The results of the baseline data collected in the overall European population [10] have shown that, consistently with findings of a recent review of epidemiological studies conducted in Europe [22], more than 40% of patients had at least one comorbid chronic medical condition. Patients without any comorbidity showed a better outcome on all domains of the physical component of the SF-36, while depression was shown to have considerable influence on the mental summary of the SF-36. Both health state and VAS of the EQ-5D scores were less than half of the maximum possible score and were further reduced in patients with comorbidities. Further analysis of the Italian subsample will add information about the practice of Italian psychiatrists in the management of depression and in the attention to the somatic components/comorbidities of depression.

Certain limitations of the study should be mentioned. First, the results presented here derive from a series of centres not necessarily representing all the several types of psychiatric outpatient services in the country. A second limitation is that, even though the study is an observational one, criteria for recruitment did not request a formal psychiatric diagnosis of depression according to the classification systems usually employed (for example, the Diagnostic and Statistical Manual of Mental Disorders, 4th edition text revision (DSM-IV) and International Classification of Diseases, 10th edition (ICD-10)).

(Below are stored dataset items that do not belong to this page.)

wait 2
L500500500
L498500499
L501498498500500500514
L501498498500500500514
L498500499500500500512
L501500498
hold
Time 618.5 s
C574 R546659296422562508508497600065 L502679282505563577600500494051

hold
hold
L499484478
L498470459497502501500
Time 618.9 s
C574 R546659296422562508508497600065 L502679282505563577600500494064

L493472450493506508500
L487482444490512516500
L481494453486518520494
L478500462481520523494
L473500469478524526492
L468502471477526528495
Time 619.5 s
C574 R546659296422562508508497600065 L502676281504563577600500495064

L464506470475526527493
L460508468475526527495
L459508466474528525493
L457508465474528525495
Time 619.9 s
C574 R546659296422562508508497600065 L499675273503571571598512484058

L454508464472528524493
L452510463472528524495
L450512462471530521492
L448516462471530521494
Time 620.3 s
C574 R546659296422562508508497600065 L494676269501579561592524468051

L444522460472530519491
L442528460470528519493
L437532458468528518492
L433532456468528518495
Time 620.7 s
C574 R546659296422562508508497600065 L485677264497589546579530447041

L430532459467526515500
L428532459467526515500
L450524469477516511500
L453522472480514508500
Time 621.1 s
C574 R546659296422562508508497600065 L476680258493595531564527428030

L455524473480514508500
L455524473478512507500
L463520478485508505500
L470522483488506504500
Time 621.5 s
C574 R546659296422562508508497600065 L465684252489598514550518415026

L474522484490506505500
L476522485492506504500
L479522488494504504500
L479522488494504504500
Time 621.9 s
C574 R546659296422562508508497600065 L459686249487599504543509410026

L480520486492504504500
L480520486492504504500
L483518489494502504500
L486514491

In summary, the baseline data derived from the Italian cohort of the FINDER study provide important information on the level of clinical and functional impairment, and of worsening of HRQoL, in patients with depression usually seen in outpatient psychiatric services for receiving pharmacological treatment. Furthermore, the role of several factors in worsening the patients' HRQoL perception at enrolment can be of clinical relevance in daily practice. The longitudinal data of the patients will give country-specific information on those factors that may influence the patients' HRQoL outcomes after a 6-month treatment for depression has been administered. In this respect, the FINDER study was designed with no restrictive limitation in terms of prescribed pharmacological treatment, which was left at the complete discretion of the treating psychiatrist, in order to have a real-life sample of patients initiating treatment for a depressive episode. The contribution of depression and comorbidities, as well as pain perception, will be taken into account when interpreting changes in SF-36 and EQ-5D scores following antidepressant treatment.